1. Controller Information and Scope
This Privacy Policy describes how Panteao, operated in the European Union by the legal entity identified in our corporate/imprint information ("Panteao", "we", "us"), processes personal data through our affiliate platform, website, APIs, and related services.
2. Data Protection Roles (Critical for Platform Use)
For account management, security logging, billing, abuse prevention, and service administration, Panteao acts as an independent controller. For campaign data and end-user tracking data processed on behalf of advertiser/partner customers, Panteao typically acts as processor under customer instructions. In some limited cases (for example fraud defense and platform security), Panteao may act as an independent controller for strictly necessary processing.
3. Categories of Personal Data
We may process: account identity/contact data; business profile and payout details; event/attribution metadata (click identifiers, campaign codes, timestamps, IP address, browser/device metadata, referral/source data); conversion and payout records; support correspondence; operational logs and security telemetry.
4. Sources of Data
We receive data directly from users, from customer-integrated tracking endpoints/APIs, from cookies or similar technologies, and from service providers supporting infrastructure, security, and operations.

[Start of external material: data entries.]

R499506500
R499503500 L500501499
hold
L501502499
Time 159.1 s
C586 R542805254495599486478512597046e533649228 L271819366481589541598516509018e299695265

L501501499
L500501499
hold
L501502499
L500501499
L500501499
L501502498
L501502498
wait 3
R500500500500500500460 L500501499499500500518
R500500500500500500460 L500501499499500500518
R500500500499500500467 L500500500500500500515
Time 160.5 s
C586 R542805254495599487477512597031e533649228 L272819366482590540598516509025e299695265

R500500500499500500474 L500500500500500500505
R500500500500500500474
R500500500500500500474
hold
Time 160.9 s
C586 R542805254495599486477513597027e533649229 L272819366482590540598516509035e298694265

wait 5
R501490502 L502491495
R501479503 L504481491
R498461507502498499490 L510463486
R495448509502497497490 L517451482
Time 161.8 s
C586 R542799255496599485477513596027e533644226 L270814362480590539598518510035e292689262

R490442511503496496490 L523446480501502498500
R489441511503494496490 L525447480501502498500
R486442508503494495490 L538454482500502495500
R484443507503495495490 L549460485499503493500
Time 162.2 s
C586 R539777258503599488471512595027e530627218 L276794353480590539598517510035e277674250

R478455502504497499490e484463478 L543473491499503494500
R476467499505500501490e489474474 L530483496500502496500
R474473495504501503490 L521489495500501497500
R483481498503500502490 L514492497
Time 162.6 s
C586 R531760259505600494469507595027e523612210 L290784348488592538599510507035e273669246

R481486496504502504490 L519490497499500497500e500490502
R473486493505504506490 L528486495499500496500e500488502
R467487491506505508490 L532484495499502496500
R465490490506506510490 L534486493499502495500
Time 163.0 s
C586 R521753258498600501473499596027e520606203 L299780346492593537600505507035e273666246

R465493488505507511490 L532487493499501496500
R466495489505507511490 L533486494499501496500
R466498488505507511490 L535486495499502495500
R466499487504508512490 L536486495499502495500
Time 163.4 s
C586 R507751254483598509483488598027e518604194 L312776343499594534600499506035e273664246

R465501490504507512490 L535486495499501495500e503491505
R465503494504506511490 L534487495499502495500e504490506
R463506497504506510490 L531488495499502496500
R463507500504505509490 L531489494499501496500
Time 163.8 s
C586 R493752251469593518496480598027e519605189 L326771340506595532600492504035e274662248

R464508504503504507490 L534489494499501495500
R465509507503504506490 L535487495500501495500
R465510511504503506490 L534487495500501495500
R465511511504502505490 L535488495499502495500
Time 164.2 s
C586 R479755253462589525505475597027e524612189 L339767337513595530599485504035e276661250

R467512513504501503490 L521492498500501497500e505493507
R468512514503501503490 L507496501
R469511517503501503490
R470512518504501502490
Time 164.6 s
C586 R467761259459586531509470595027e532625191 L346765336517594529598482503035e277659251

5. Purposes and Legal Bases (GDPR)
Where GDPR applies, legal bases include: performance of contract (Article 6(1)(b)); compliance with legal obligations (Article 6(1)(c)); legitimate interests in operating, securing, and improving the Services (Article 6(1)(f)); and consent where legally required (Article 6(1)(a)). We assess legitimate-interest processing to ensure proportionality and safeguards.
6. Cookies, SDKs, and Similar Technologies
Our Services may use cookies and similar tools for session management, security, analytics, and attribution workflows. Customers deploying tracking on their own properties are responsible for obtaining valid consent and providing legally compliant notices where required by applicable ePrivacy/cookie rules and local law.
7. Affiliate Platform Critical Compliance Points
Platform users must not send unlawful or excessive data (including special-category data unless explicitly lawful and agreed), must avoid hidden or deceptive tracking practices, and must maintain adequate records for campaign, payout, and tax compliance. Panteao may enforce technical restrictions to prevent misuse and legal risk.
8. Recipients and Subprocessors
Data may be disclosed to hosting, infrastructure, security, analytics, communications, payment, and professional-service providers, and to regulators or authorities when legally required. We impose contractual and security obligations on subprocessors and vendors appropriate to their role.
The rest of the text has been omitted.